[Top][All Lists]
[Date Prev][Date Next][Thread Prev][Thread Next][Date Index][Thread Index]
Re: Debbugs-submit post from address@hidden requires approval
From: |
Bob Proulx |
Subject: |
Re: Debbugs-submit post from address@hidden requires approval |
Date: |
Tue, 18 Sep 2012 12:40:59 -0600 |
User-agent: |
Mutt/1.5.21 (2010-09-15) |
Glenn Morris wrote:
> Bob Proulx wrote:
> > The listhelper spamassassin robot didn't discard it. Listhelper's
> > Spamassassin classified it as non-spam. I found the message in the
> > non-spam folder.
> >
> > However one of the humans, either myself or Karl, did mark it as spam
> > in the human review process! I don't know which of us. Sorry about
> > that. A slip of the fingers I am sure. I found it in the marked as
> > spam for Bayes training folder. So as Hal in the movie 2001 said, "It
> > can only be attributable to human error."
>
> No problem. I thought it was a mistake from the automatic system; I
> wouldn't have bothered to report a human error. Now I know you feed
> the results back for training I'll report it if I see it happen again
> (this was the first such mistake I ever saw).
It happens. Humans have a non-zero error rate. :-) But so far we
haven't found a way to replace us in the system yet.
We review messages in a mailbox and do nothing to messages that appear
to be correctly categorized. But for messages marked and discarded as
spam then we vivify them by re-sending the message. This is the false
positive case and we have tuned things to avoid false positives as
much as possible. But for messages that appear to be spam we mark as
such and save those messages in a marked-as-spam mailbox for Bayes
training. That would be the false negative case.
We have tuned things to be much more likely to be a false negative
than a false positive. Meaning that we only very rarely need to
vivify a discarded message. (That is the more painful case too.) But
we usually must mark many messages as spam every day. It isn't
unusual to see a run of a new type of spam for 10-50 messages in a row
in the mailbox. I am using mutt to view the mailbox and I have 'S'
bound to the action to save it to the spam folder for Bayes training.
I hold down the 'S' key and zip down through a long list of spam.
This description may make it sound more difficult than it is in
reality. It only takes a moment. It is email and we are using a mail
user agent (mutt) to view the messages. One of the biggest features
and improvements for us is that we get to view the entire stream of
all of the mailing lists as one mailbox. Not the way you would want
to read a mailing list but it is the way you want to deal with spam.
This makes identifying spam quite easy. Which is primarily the task.

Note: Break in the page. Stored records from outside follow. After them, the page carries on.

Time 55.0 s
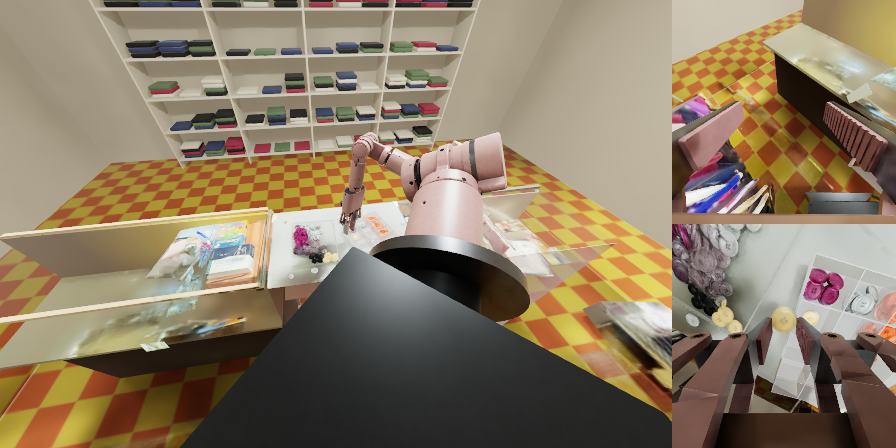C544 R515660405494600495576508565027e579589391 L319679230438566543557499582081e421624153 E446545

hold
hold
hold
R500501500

To select out the spam messages and discard them from the combined
mail stream of all of the mailing lists.
We periodically run through the mailbox, handle all of the queued
messages, and then return to doing other things. The
training-on-error keeps the Bayes engine accurate and is a critical
part of the health of the classification system. The spam character
is always changing, always in motion. Being able to make training
corrections early will deflect a lot of spam. But if we are busy and
don't get to it until later that is okay too. It just means more 'S'
key action in the review later. Also it means that other humans
looking at the mailman web page interface to any particular mailing
list might see more spam there than they would if we were quicker on
the global side.
I have the review mailbox sorted by SpamAssassin score. This groups
non-spam at the top and spam at the bottom with the grey ones in the
middle. This makes sorting the messages relatively easy. But every
so often a mistake is made and a message gets filed into the spam
folder for training and is discarded by mistake.

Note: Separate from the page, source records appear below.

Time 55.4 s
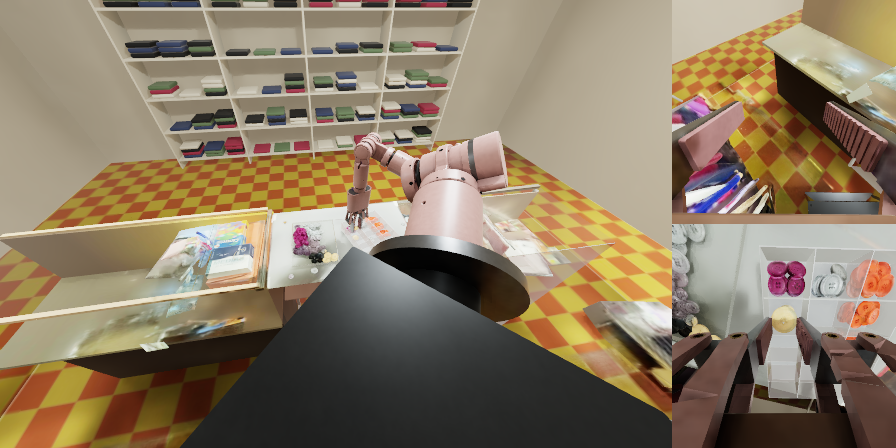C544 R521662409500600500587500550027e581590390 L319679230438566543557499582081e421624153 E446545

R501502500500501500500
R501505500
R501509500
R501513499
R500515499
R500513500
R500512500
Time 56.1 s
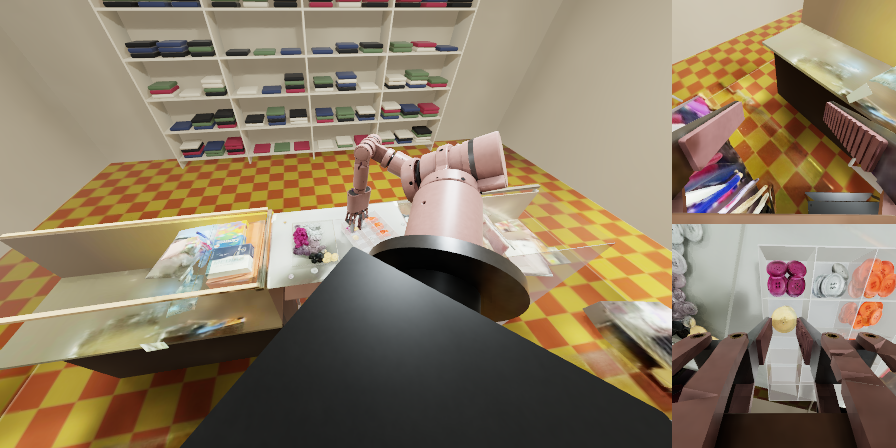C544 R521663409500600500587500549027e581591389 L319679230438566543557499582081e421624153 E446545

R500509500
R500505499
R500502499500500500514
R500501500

After saving the message a different process runs periodically to read
the messages saved to the human marked as spam folder, pipes them
through SpamAssassin's Bayes engine for training as spam, and
generates the discard message. When a discard message comes from
listhelper it isn't possible at that point to tell if it came from the
initial SpamAssassin run or if it came from the second pass where it
was moved by a human for training. Both generate the same message.
Now that I know that they can be logged differently I might cause it
to use a different from address. I don't set it now. It is the
underlying user and hostname. At other times it has been on different
machines and would have had different addresses.

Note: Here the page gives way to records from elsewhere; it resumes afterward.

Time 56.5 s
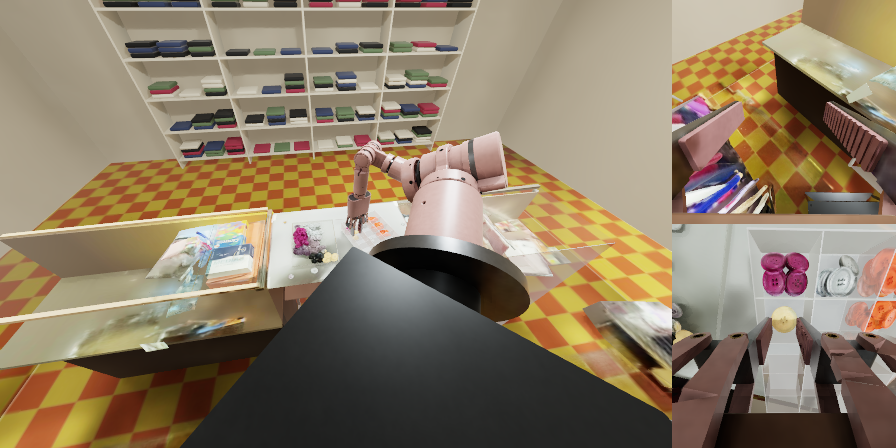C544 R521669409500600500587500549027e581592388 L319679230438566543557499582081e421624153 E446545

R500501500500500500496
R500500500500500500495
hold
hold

> > Is there a log that would tell you if it were discarded by web page or
> > by email md5sum control message? That would be cool to know about.
> > This would have had an md5sum email generated, although if a human
> > gets to the web page interface first then both might happen.
>
> I just look at /var/log/mailman/vette, which says in this case:
>
> Sep 11 10:10:43 2012 (706) debbugs-submit: Discarded posting:
> From: address@hidden
> Subject: Issue of the cp on Ubuntu 10.10
> Sep 11 10:10:43 2012 (706) -request/hold autoresponse discarded for:
> address@hidden
>
> (which I thought was a bot.) For things discarded from the web
> interface it says something slightly different, eg:
>
> Sep 17 11:58:57 2012 (2487) debbugs-submit: Discarded posting:
> From: address@hidden
> Subject: Lower price sale | Dubai | JLT | Fortune Executive | Office
> Reason: Your message was deemed inappropriate by the
> moderator.
Cool! Thanks for educating me about this. I am sure it will be
useful for understanding more cases like this. I never knew about
this logging previously.
> The main way I tell the difference is that I patched the Mailman web
> interface to always "preserve for administrator", and this was not
> preserved. (I wish I knew how to do that for email discard messages
> too.)
I always thought that preserve for administratory meant keep it in the
hold queue. What does it really do when a message is preserved for
the administrator?
Bob